Contra Victor Reppert on the Emotional Appeal of Christianity

Vic had written:
I understand the emotional appeal of Christianity. I also understand what isn't so emotionally appealing about it, such as the claim that I am a sinner whose actions offend the creator of the universe. If I were to invent a religion that appealed to me emotionally, I wouldn't pick Christianity.

As a C.S. Lewis scholar Vic knows how the idea of sin plays into Lewis's whole apologetic. In Mere Christianity Lewis appeals to 1) the curious idea that human beings ought to behave in a certain way, and cannot get rid of it; and 2) that we do not in fact behave in that way. We know the Law of Nature; we break it. "These two facts are the foundation of all clear thinking about ourselves and the universe we live in." (p. 7).

From this first chapter Lewis goes on to say there must be a moral lawgiver. In other evangelistic tracts this same curious idea is introduced in order to argue we need a savior. The so-called fact of sin is the basis for two powerful emotional appeals to embrace Christianity. Without it one wonders how many people would embrace it in the first place.

There isn't a person in the history of humankind who doesn't think he did not do something wrong (triple negatives!). Pointing this out and stressing it is the beginning of Christian evangelism and argumentation in most cases.
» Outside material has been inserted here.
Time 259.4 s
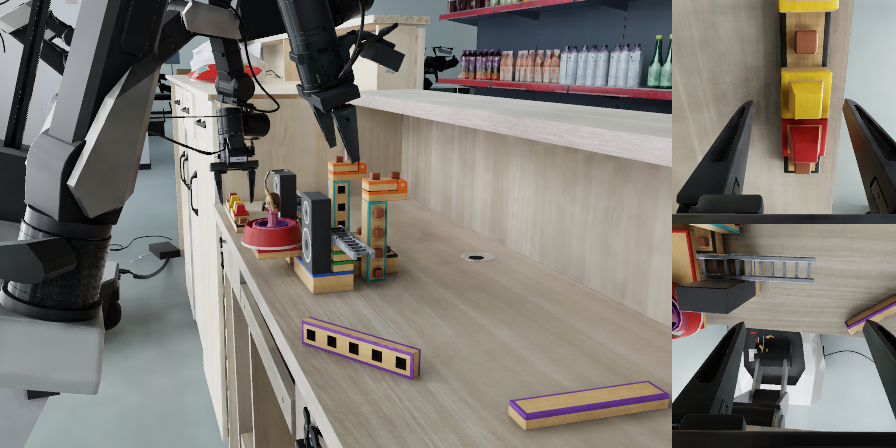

So contrary to Vic if I were to invent a religion then it seems both obvious and noncontroversial that I should start with something everyone agrees about, that we did something wrong--sometimes terribly wrong. Why? Because we have all done something we think is wrong. And we all have difficulty forgiving ourselves or receiving forgiveness. Forgiveness is a great need for most of us. There are people who spend their whole lives trying to gain redemption. Redemption for the young person who is convicted of murder, the woman who killed a family by driving drunk, the man who was caught cheating on his wife, the executive who blundered and caused his company to go belly-up, the person who lost his job and who's family suffers financially for it, and on and on the list goes.

I wonder how many religions start with the fact that we humans have done wrong? Let me guess that most of them do. It's the first step toward creating a religion. It's something we all agree on. All a religion must do after the needed psychological catharsis is to offer the answer, whatever it is for that religion.

Vic is emphatically wrong.

Let us hear of this argument ne'er again.